James frowned. ‘Me?’ He laughed bleakly. ‘What exactly do you expect me to do? Slater is here, remember? You believe they’ll allow me to do
anything
but exactly what they want? They watch me too close as it is. They may not be pretending to be friendly any more, or hold my elbow as I walk across the street, but they’re still there. I try anything
drastic
and I’m through.’

‘I’m not asking you to put a gun to the chairman’s head! We tried the chat show and it went all right but we need to do more. Something to make people
believe.
We need to be those…Prophets of Doom Slater spoke of.’

James growled.

I clasped my hands tightly before me and looked down at my knuckles. Frustration bubbled up my throat in a tight clump. How could he just resign himself to nothing considering what was at stake?

‘What good is sitting back,’ I said slowly, carefully, ‘if in a year, your life will be over anyway? Isn’t it best to risk what you have now, for a chance to live?’

He was still staring at the wall. I wondered if he had thought at all about that. Did he ever think that far into the future? Did he worry about what was going to happen to him in the end?

His chest rose and fell in a deep breath.

‘You are asking me to take down a company that has the power to take over the world.’

I nodded my head slowly. ‘Yes.’

He swallowed hard. I watched his Adam’s apple bob. ‘If that is what you ask of me, Mark. Then that is what I will do.’

I wasn’t sure why my asking was what would convince him. But, if that was it, I would take it. I reached forward and put a hand on his knee, for he seemed to want the comfort; his whole frame drooped.

‘Right, then,’ I said, attempting to keep my voice light, ‘let’s get started.’

12:TS25

 

So much can change in five months. Technology, world events, relationships. And, for me, all of it did.

Life had sped up, it seemed, for everyone and the advancements with the Godlink were coming so fast it was difficult to keep up with. Each new day was a new wonder.

Miracles. That’s what most were saying. People with dramatic injuries were able to do things that would have been impossible just months ago. Abilities to the point of, well, gods, or very nearly; they weren’t James, after all.

Probably went without saying that any talk of the danger of using the technology at this point was the equivalent of social suicide.

Needless to say, James and I were on the outs with most of society.

We worked almost exclusively together now; late nights at his flat, tracing signals, watching digital towers rise round the world; seeing all the little pieces coming together.

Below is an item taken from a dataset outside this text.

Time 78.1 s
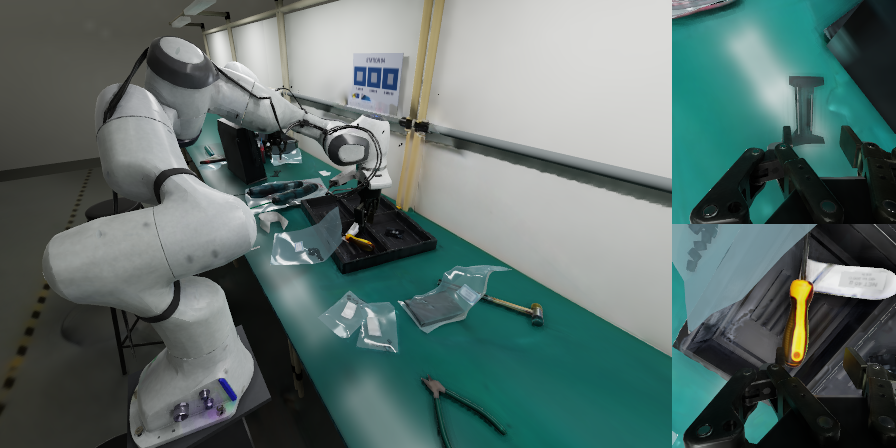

That was my speciality. I had not thought, in the beginning, that I would have anything to offer, but it turned out that I had a special skill for which James Nightgood had no patience. Thanks to my dull years of working at a library, I knew how to search for details. I knew how to follow things back to their sources; and all of those new head chips and stations and—hell—even satellites, that were going up all over the world could eventually be traced back to one company: InVizion. Of course they went through other means, other companies, all nothing but façades; they were always there in the shadows.

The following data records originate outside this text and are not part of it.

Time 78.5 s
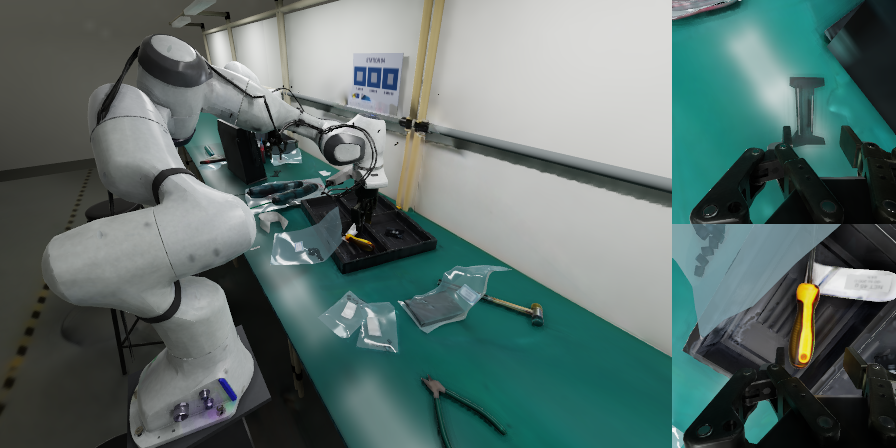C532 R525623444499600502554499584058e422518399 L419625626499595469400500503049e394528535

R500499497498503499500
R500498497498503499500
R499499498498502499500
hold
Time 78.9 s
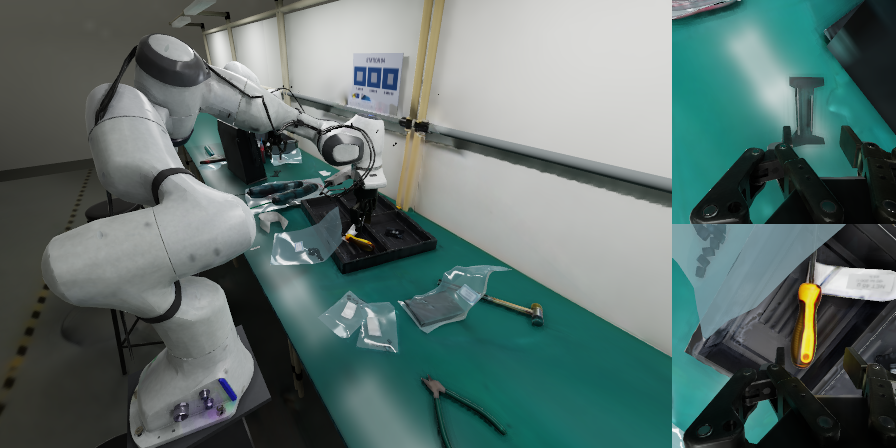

I was rather proud of myself for figuring it out. James was not so impressed; he stayed glued to his equations and tracking of changing transmissions. With his mastery of the Godlink device he was capable of much greater disruptions than I could have imagined. He, along with the help of Fox, mentally hijacked internet radio shows chatting about the devices, spammed social network sites with warnings and on more than one occasion, took over all the signs in Piccadilly Circus, flashing his statements for hours till the problem was fixed.

In response, InVizion had been transmitting regularly, yet over all, the experiments were still small. Unfortunately, we still hadn’t found a way to make ourselves immune to it.

If we’d done that, there would be no reason for anyone to worry.

So, we both kept to our areas, not comprehending each other’s, and yet, we’d found a way to work together seamlessly. And having that…connection with him? It was addicting. I couldn’t get enough of it. And I wanted as much of it as I could.

My life was crazed, as everything else was. Ashley and I had been seeing each other on an irregular basis and, well, despite the impending end of the world, things felt good. I had a girlfriend, my depression seemed to have completely disappeared and I had a new obsession to occupy my free time.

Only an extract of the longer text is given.